= Indian Institute of Rice Research =

The Indian Institute of Rice Research (IIRR), formerly the Directorate of Rice Research, is a rice research institute located in Rajendranagar near Hyderabad, Telangana.

The IIRR serves as a major centre for exchange of research material and information. The IIRR mainly coordinates multi-location testing at a national level to identify appropriate varietal and management technologies for all the rice ecosystems. It conducts various strategic and applied research in the major thrust areas of irrigated rice aimed at enhancement of production, productivity, profitability, and preserving environmental quality. It also initiates and coordinates research networks relating to problems of national and regional importance. As of January 2021, The Institute continues its multi-location All India Coordinated Rice Improvement Project with an active partnership between 45 funded cooperating centers affiliated to State Agricultural Universities, State Departments of Agriculture, and other research institutes of the Indian Council of Agricultural Research (ICAR). 90-100 voluntary centers participate in this multi-location testing project.
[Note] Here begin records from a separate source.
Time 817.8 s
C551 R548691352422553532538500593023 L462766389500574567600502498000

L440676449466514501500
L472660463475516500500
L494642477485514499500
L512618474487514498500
The rate of technology transfer at IIRR has been accelerated through the use of Information and Communications Technology (ICT). In July 2011, the IIRR launched the Rice Knowledge Management Portal, which serves as an information highway for the rice sector in sharing rice knowledge through the latest ICT tools. Continuous linkages and partnerships are being developed with national, international and private organizations for collaborative research programme. IIRR also offers various consultancy services and undertakes contractual research.
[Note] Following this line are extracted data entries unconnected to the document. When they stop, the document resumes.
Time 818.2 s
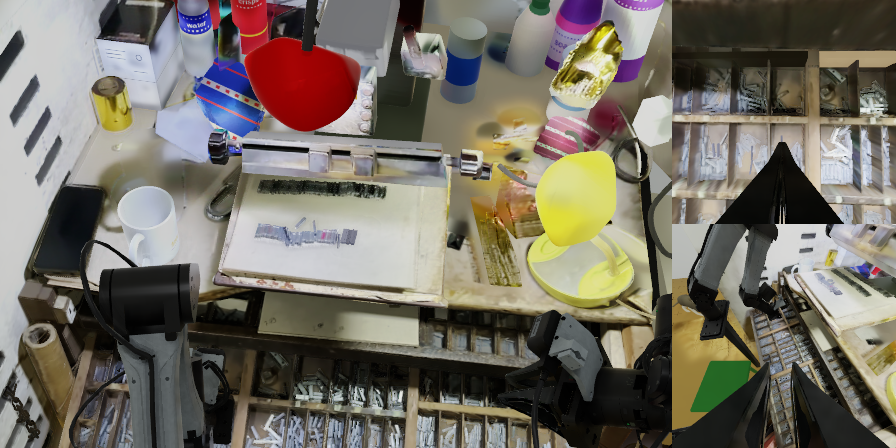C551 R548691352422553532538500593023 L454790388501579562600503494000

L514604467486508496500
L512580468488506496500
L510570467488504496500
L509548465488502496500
The name of the current director at the IIRR is Dr. Raman Meenakshi Sundaram.

==History==
The IIRR, formerly All India Coordinated Rice Improvement Project, was established by the Indian Council of Agricultural Research (ICAR) in 1965 with its national headquarters at Hyderabad to organize and coordinate multi-location testing of genetic lines and technologies for crop production and protection generated across the country. The Project was elevated to Directorate of Rice Research in 1983 with an added mandate of research in the thrust areas of irrigated rice. In 2015, IIRR celebrated its 50th year of useful existence for its significant contribution in overall rice production front which has ensured food security for the country.